High-temperature gas-cooled reactors (HTGRs) in operation use tristructural isotropic (TRISO) particles embedded in graphite and carbonized resin matrix to form the fuel element. This graphite matrix material serves as a supportive structural element, heat transfer medium, and neutron moderator. In HTGR designs, fuel compacts are exposed to helium coolant, which facilitates high outlet temperatures (750°C<T<950°C) and subsequently greater thermal efficiency than current commercial power reactors.
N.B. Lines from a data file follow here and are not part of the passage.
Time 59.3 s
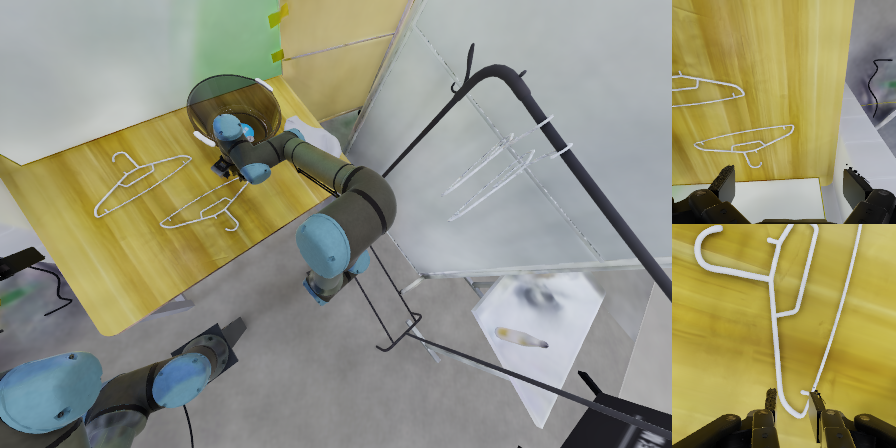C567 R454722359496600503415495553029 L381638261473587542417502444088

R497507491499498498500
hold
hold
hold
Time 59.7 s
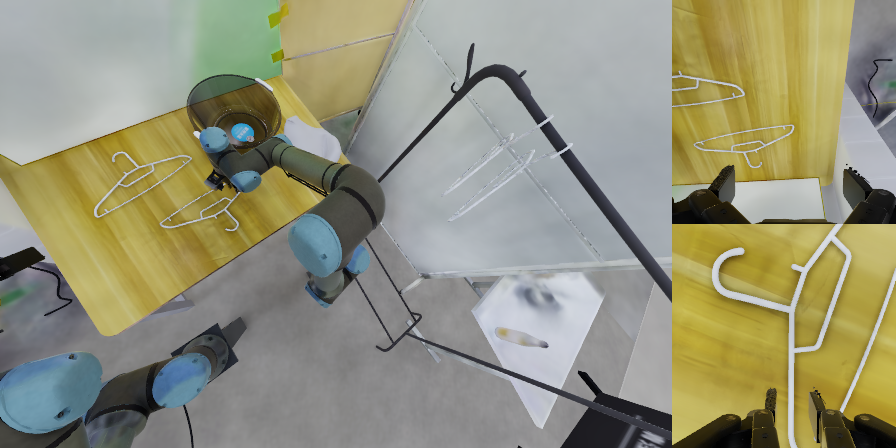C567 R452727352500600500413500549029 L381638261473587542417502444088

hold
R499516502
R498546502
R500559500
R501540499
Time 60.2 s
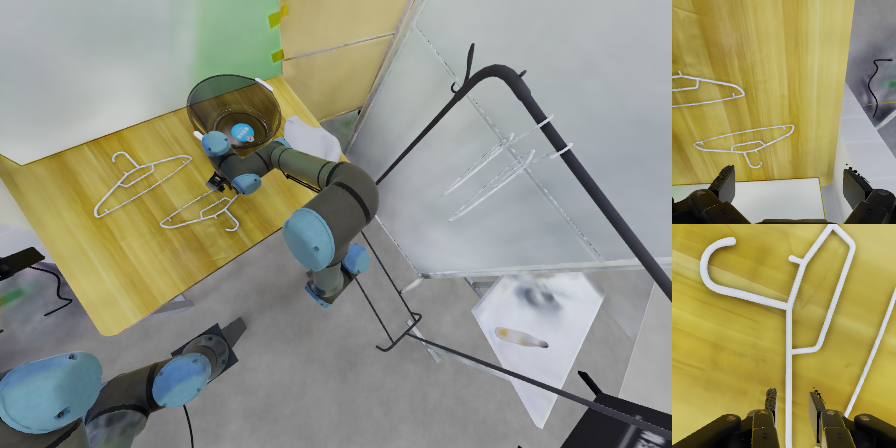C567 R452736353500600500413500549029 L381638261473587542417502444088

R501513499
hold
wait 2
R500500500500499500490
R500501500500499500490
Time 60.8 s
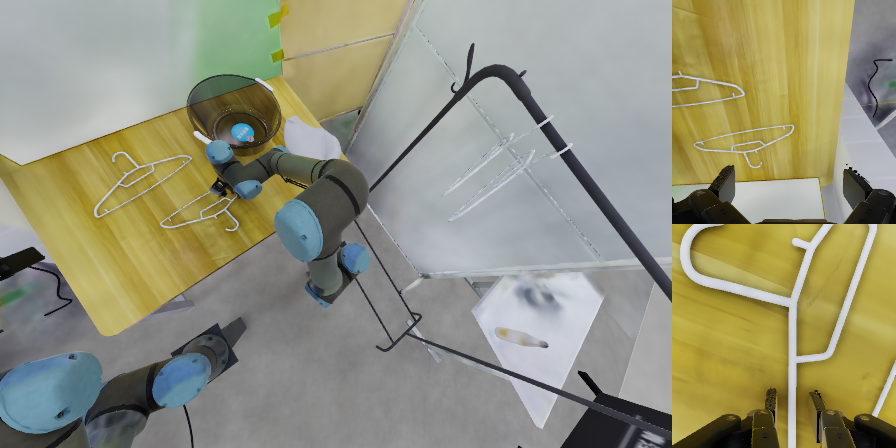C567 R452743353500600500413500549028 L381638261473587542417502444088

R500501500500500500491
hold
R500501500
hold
However, data pertaining to the oxidation resistance of graphite matrix material in HTGR accident or off-normal conditions (<50k kPa pH₂O, 800°C<T<1600°C) is limited. In this study, both the oxidation behavior of matrix graphite material and its gas-phase products, including CO, CO₂, and H₂, are quantified in varied oxidant atmospheres using a coupled thermogravimetric analyzer and mass spectrometer. Oxidation rates reported here for varied steam (H₂O [g]) atmospheres are predominantly linear and comparable with literature values in the range of tested temperatures (800–1200°C). Changes in dominant matrix oxidation products from primarily CO to a mixture of CO, CO₂, and H₂ were observed at higher temperatures (≥1000°C) and steam atmospheres (≥5 kPa pH₂O). Kinetic data indicates that there was no shift in oxidation regime with chemical oxidation occurring at all temperatures and H₂O (g) atmospheres tested. These data provide insight into the oxidation behavior of graphite matrix material and will inform future testing conditions, notably mixed atmospheric conditions, of HTGR fuel elements.

运行中的高温气冷堆 (HTGR) 使用嵌入石墨和碳化树脂基质中的三结构各向同性 (TRISO) 颗粒来形成燃料元件。这种石墨基体材料用作支撑结构元件、传热介质和中子减速剂。在 HTGR 设计中，燃料压块暴露在氦冷却剂中，这有助于提高出口温度 (750°C<T<950°C)，随后比当前的商业动力反应堆具有更高的热效率。然而，有关石墨基体材料在高温气冷堆事故或非正常条件下（<50k kPa p H ₂ O，800°C<T<1600°C）的抗氧化性的数据是有限的。在本研究中，基体石墨材料及其气相产物（包括 CO、CO）的氧化行为₂，和H ₂，在使用耦合热重分析仪和质谱仪多样氧化剂大气压进行定量。此处报告的不同蒸汽 (H ₂ O [g]) 气氛的氧化率主要是线性的，并且在测试温度范围内 (800–1200°C) 与文献值相当。在较高温度 (≥1000°C) 和蒸汽气氛 (≥5 kPa p H ₂ O)下观察到主要基质氧化产物从主要为 CO 到 CO、CO ₂和 H ₂的混合物的变化。动力学数据表明，在所有温度和 H ₂下发生化学氧化时，氧化状态没有发生变化O (g) 大气测试。这些数据提供了对石墨基体材料氧化行为的深入了解，并将为 HTGR 燃料元件的未来测试条件，特别是混合大气条件提供信息。